From the confluence of these broader social factors with the happy coincidence of her daughter’s experience reading to patients, Sweet Readers was born. Almost, in Young’s telling, by happenstance. She recounts how, not long after her daughter’s first experience as a therapeutic reader, she came home from school and told her her: "Mom, everyone signed up." Young was baffled until her daughter explained that he had recruited her class to serve as therapeutic readers as well. Despite the fact that there was no existing infrastructure for the program, Young took this impetus and ran with it. She took the idea to MoMA and the Met as a potential partnership with other Alzheimer’s care programs. Within six months, they had pilot programs in place at both institutions. Before long, Young recalls, "[w]e got a phone call from the Met.  They were having an exhibit for Faith Ringgold for her poetry quilts and they wanted me to bring the Sweet Readers. And in that moment I realized, "Wow, the Met's calling. I think we have something.'"

The program has since expanded exponentially.

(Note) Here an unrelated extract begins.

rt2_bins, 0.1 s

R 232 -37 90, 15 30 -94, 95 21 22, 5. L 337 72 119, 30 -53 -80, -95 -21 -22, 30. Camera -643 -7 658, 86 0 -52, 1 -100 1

Young cites the presence of Sweet Readers in three countries and across the U.S., in Chicago, Washington, and Connecticut. The Readers themselves are a diverse bunch. “Some of them are from schools with special needs,” Young says. “Some of them are from low-income schools, some of them from elite private schools. It doesn't matter. Because just like Alzheimer's has no bias, the power of a child has no bias either. It doesn't matter if your life has been centered on your special need, it doesn't matter if you've come from an area of disadvantage. You still have this amazing ability to impact a life for the better.”